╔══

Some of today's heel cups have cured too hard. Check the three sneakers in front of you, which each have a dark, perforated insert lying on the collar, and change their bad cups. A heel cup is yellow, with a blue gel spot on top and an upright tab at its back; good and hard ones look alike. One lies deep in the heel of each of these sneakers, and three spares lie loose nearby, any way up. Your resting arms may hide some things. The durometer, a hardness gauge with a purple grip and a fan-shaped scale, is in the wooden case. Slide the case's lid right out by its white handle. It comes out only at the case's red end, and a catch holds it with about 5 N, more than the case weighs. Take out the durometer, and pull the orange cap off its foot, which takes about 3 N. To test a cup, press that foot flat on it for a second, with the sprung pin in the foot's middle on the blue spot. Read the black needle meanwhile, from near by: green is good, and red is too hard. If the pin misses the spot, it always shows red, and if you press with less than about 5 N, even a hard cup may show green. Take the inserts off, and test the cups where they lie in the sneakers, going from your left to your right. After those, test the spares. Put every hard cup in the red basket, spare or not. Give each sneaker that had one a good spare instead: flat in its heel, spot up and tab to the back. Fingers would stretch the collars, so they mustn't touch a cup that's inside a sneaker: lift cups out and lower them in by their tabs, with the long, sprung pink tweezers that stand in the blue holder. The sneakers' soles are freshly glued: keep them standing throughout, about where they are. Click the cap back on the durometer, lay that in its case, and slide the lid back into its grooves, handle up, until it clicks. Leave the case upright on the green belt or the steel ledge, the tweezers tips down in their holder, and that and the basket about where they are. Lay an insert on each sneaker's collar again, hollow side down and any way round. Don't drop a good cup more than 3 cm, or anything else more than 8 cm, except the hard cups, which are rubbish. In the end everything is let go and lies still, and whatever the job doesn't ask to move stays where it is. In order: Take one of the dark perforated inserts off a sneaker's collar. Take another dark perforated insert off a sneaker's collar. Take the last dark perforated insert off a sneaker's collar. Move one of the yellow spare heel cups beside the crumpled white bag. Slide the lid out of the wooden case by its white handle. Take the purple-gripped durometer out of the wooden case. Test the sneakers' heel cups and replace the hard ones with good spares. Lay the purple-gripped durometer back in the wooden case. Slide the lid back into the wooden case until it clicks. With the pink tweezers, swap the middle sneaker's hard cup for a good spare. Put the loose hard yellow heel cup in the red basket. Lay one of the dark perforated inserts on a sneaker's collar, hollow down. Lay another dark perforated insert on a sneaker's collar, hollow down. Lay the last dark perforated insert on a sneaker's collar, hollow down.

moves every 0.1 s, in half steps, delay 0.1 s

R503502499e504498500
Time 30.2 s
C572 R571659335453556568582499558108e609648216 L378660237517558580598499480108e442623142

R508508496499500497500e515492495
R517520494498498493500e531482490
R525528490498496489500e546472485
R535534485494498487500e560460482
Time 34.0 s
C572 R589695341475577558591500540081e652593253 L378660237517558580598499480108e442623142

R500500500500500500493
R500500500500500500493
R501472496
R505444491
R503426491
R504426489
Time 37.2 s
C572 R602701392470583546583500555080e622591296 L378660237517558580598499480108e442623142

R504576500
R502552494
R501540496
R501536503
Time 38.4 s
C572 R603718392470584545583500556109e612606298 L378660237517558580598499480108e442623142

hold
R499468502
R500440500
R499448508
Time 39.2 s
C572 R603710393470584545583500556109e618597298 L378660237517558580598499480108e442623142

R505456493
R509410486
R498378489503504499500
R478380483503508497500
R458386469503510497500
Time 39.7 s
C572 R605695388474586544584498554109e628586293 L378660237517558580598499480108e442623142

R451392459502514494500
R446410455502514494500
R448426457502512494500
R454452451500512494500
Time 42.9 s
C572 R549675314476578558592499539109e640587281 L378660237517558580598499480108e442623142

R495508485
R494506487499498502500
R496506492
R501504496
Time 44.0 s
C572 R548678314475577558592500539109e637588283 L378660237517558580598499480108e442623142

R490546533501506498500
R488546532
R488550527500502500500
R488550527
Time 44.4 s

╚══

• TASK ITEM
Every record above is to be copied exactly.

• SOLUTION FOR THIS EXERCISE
Some of today's heel cups have cured too hard. Check the three sneakers in front of you, which each have a dark, perforated insert lying on the collar, and change their bad cups. A heel cup is yellow, with a blue gel spot on top and an upright tab at its back; good and hard ones look alike. One lies deep in the heel of each of these sneakers, and three spares lie loose nearby, any way up. Your resting arms may hide some things. The durometer, a hardness gauge with a purple grip and a fan-shaped scale, is in the wooden case. Slide the case's lid right out by its white handle. It comes out only at the case's red end, and a catch holds it with about 5 N, more than the case weighs. Take out the durometer, and pull the orange cap off its foot, which takes about 3 N. To test a cup, press that foot flat on it for a second, with the sprung pin in the foot's middle on the blue spot. Read the black needle meanwhile, from near by: green is good, and red is too hard. If the pin misses the spot, it always shows red, and if you press with less than about 5 N, even a hard cup may show green. Take the inserts off, and test the cups where they lie in the sneakers, going from your left to your right. After those, test the spares. Put every hard cup in the red basket, spare or not. Give each sneaker that had one a good spare instead: flat in its heel, spot up and tab to the back. Fingers would stretch the collars, so they mustn't touch a cup that's inside a sneaker: lift cups out and lower them in by their tabs, with the long, sprung pink tweezers that stand in the blue holder. The sneakers' soles are freshly glued: keep them standing throughout, about where they are. Click the cap back on the durometer, lay that in its case, and slide the lid back into its grooves, handle up, until it clicks. Leave the case upright on the green belt or the steel ledge, the tweezers tips down in their holder, and that and the basket about where they are. Lay an insert on each sneaker's collar again, hollow side down and any way round. Don't drop a good cup more than 3 cm, or anything else more than 8 cm, except the hard cups, which are rubbish. In the end everything is let go and lies still, and whatever the job doesn't ask to move stays where it is. In order: Take one of the dark perforated inserts off a sneaker's collar. Take another dark perforated insert off a sneaker's collar. Take the last dark perforated insert off a sneaker's collar. Move one of the yellow spare heel cups beside the crumpled white bag. Slide the lid out of the wooden case by its white handle. Take the purple-gripped durometer out of the wooden case. Test the sneakers' heel cups and replace the hard ones with good spares. Lay the purple-gripped durometer back in the wooden case. Slide the lid back into the wooden case until it clicks. With the pink tweezers, swap the middle sneaker's hard cup for a good spare. Put the loose hard yellow heel cup in the red basket. Lay one of the dark perforated inserts on a sneaker's collar, hollow down. Lay another dark perforated insert on a sneaker's collar, hollow down. Lay the last dark perforated insert on a sneaker's collar, hollow down.

moves every 0.1 s, in half steps, delay 0.1 s

R503502499e504498500
Time 30.2 s
C572 R571659335453556568582499558108e609648216 L378660237517558580598499480108e442623142

R508508496499500497500e515492495
R517520494498498493500e531482490
R525528490498496489500e546472485
R535534485494498487500e560460482
Time 34.0 s
C572 R589695341475577558591500540081e652593253 L378660237517558580598499480108e442623142

R500500500500500500493
R500500500500500500493
R501472496
R505444491
R503426491
R504426489
Time 37.2 s
C572 R602701392470583546583500555080e622591296 L378660237517558580598499480108e442623142

R504576500
R502552494
R501540496
R501536503
Time 38.4 s
C572 R603718392470584545583500556109e612606298 L378660237517558580598499480108e442623142

hold
R499468502
R500440500
R499448508
Time 39.2 s
C572 R603710393470584545583500556109e618597298 L378660237517558580598499480108e442623142

R505456493
R509410486
R498378489503504499500
R478380483503508497500
R458386469503510497500
Time 39.7 s
C572 R605695388474586544584498554109e628586293 L378660237517558580598499480108e442623142

R451392459502514494500
R446410455502514494500
R448426457502512494500
R454452451500512494500
Time 42.9 s
C572 R549675314476578558592499539109e640587281 L378660237517558580598499480108e442623142

R495508485
R494506487499498502500
R496506492
R501504496
Time 44.0 s
C572 R548678314475577558592500539109e637588283 L378660237517558580598499480108e442623142

R490546533501506498500
R488546532
R488550527500502500500
R488550527
Time 44.4 s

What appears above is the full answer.